During those all-too-common stay-at-home days of the pandemic, Dria began planning to open her own restaurant. A 15-minute walk from her Ridgewood home, she found a ground-floor space with two floors of apartments above it – a typical mixed-use building in this low-rise neighborhood, where it’s easy to find a vantage to watch the sun rise and set.
The ground floor of the building, which dates to 1915, had been home to many years of commercial tenants, most recently an air conditioning contractor, a travel agency, and a Mexican restaurant. To make it her own, Dria stripped out the drywall and the drop ceiling, uncovering wainscoting that she eventually painted pale green as well as stunning pressed tin that spans the space overhead.
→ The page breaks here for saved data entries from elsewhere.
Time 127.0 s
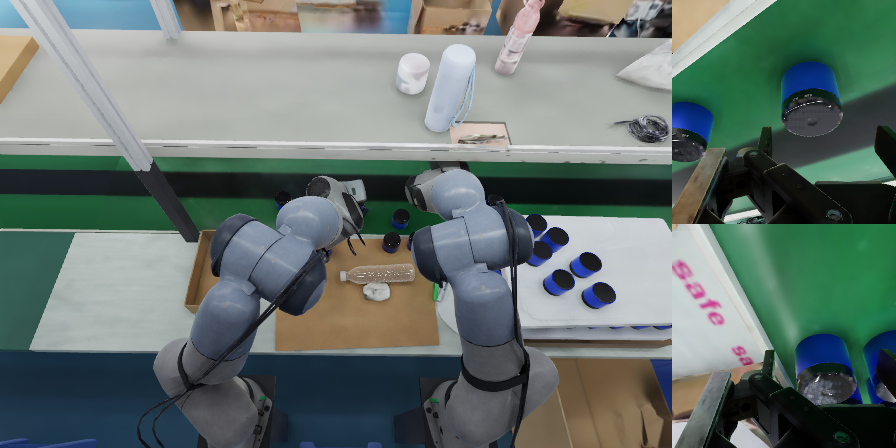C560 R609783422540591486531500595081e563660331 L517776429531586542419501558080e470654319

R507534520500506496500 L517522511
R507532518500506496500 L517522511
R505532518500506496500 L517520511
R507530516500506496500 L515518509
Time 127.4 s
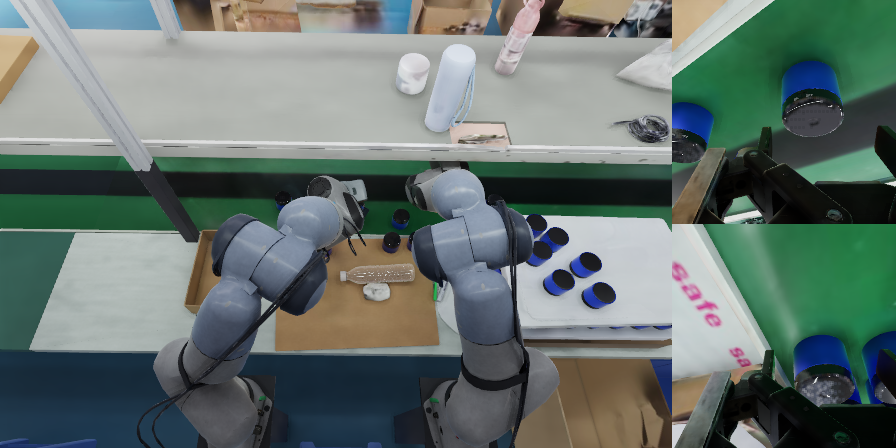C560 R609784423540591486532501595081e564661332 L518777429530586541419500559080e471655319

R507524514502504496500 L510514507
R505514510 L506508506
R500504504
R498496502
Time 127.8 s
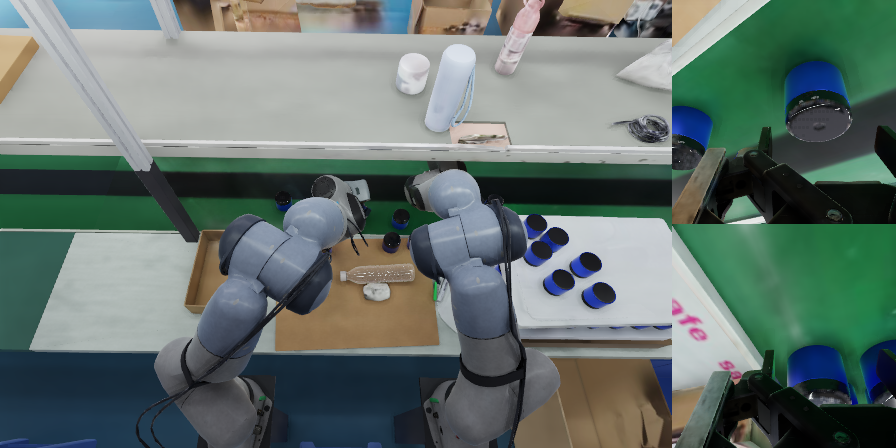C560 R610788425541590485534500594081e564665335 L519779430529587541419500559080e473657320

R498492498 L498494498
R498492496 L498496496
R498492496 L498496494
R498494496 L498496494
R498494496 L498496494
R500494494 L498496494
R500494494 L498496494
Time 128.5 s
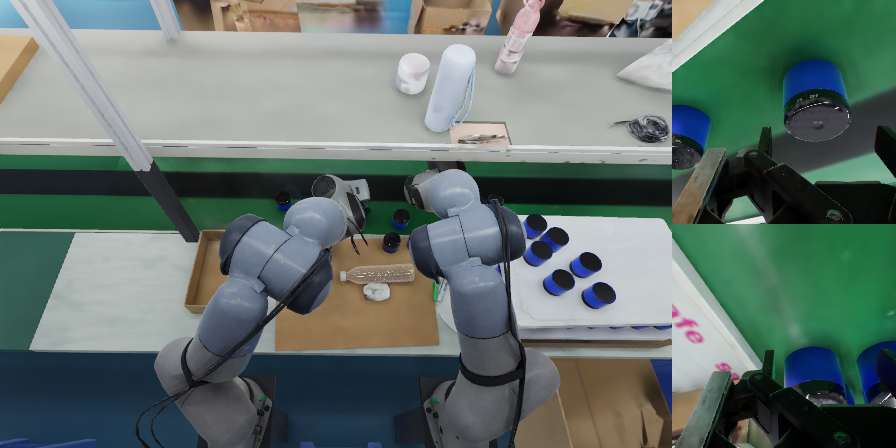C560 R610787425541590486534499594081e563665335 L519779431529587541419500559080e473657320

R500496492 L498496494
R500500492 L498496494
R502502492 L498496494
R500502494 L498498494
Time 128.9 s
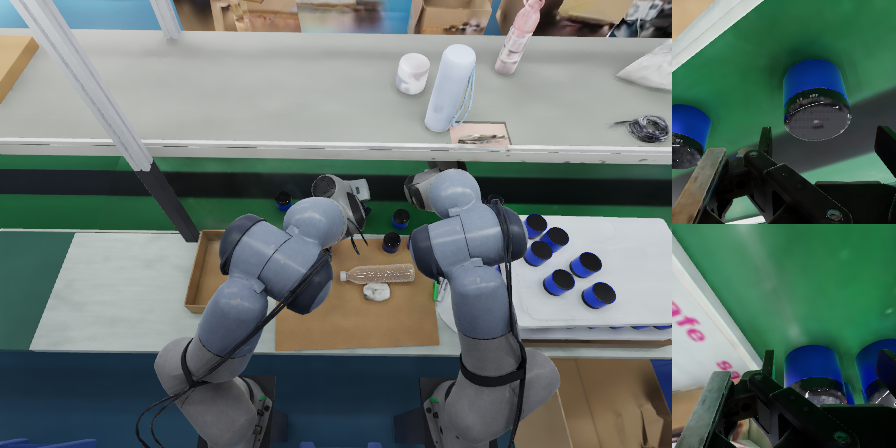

In square feet, the dining area might not be large, but thanks to what’s now a 14-foot ceiling, as well as pale colors and natural light, Dria’s luncheonette feels much more open and airy than any school cafeteria.
Even the eclectic furnishings – tables from a bygone Lower East Side restaurant, chairs from a lady way out in the middle of Pennsylvania, hanging lamps and wall lamps from all over – don’t seem to add clutter. True, most of Dria’s personal contributions – cookbooks and knickknacks, crockery and glassware – are constrained behind the counter.
To no surprise, when Dria opened her luncheonette in the summer of 2023, she dispensed with commercially printed menus. Instead, a hand-chalked signboard describes a half-dozen sandwiches.
The Chicky sandwich applies charred onion, Bulgarian feta, arugula, smoked paprika and mayo to a single huge herb-seasoned meatball, which has been flattened to fit between a crusty sesame-seeded bun. For the Dill Party, Dria observes, “we brine and roast our turkey every day,” and dress it with dill havarti, dill pickle and dill mayo; avocado, too. The relatively simple Tomato TomAHto adds no more than olive oil and basil mayo to “good tomatoes,” a claim that’s simply an affirmation of market freshness; when that’s not possible, the sandwich is 86’ed.
The stunning desserts are stationed beside the register, within a tall rotating display and under bell jars, so it’s impossible to order a sandwich without wondering what dessert will follow it best. On our first visit we feasted on a gorgeous kumquat pavlova; another time we indulged in a fat slice of sour cherry chocolate cake. Both were large enough to share.
It’s possible, however, that not ordering a second dessert, or passing up a seasonal sandwich, might mean missing out. Dria balances her desire to devise new menu items with the need to serve favorite dishes to her regulars, many of whom are her Ridgewood neighbors. Sandwiches tend to have a longer menu lifespan than desserts, but we’re still waiting for the return of Squash Me, which adorns roasted butternut squash with kale pesto, a goat cheese ricotta spread and a dressed radicchio salad. And we rue the day that we declined a slice of black-and-white malted cake, striped with malted milk chocolate ganache and malted vanilla frosting.
Though the hours at Salty Lunch Lady’s Little Luncheonette aren’t as regimented as at a school cafeteria, Dria’s place is truly a luncheonette. It’s open only from late morning till late afternoon, five days a week, and is closed on Tuesdays and Wednesdays. Those, of course, are the hours when customers are served; they don’t account for special orders, let alone the shopping, cleaning, bookkeeping and endless other tasks that keep a restaurant humming along.
Nonetheless, “I love it, I love it, I really love it,” Dria tells us. It’s a “unique and special thing” to have a passion for one’s work; “I don’t take that for granted,” she says. Neither do we.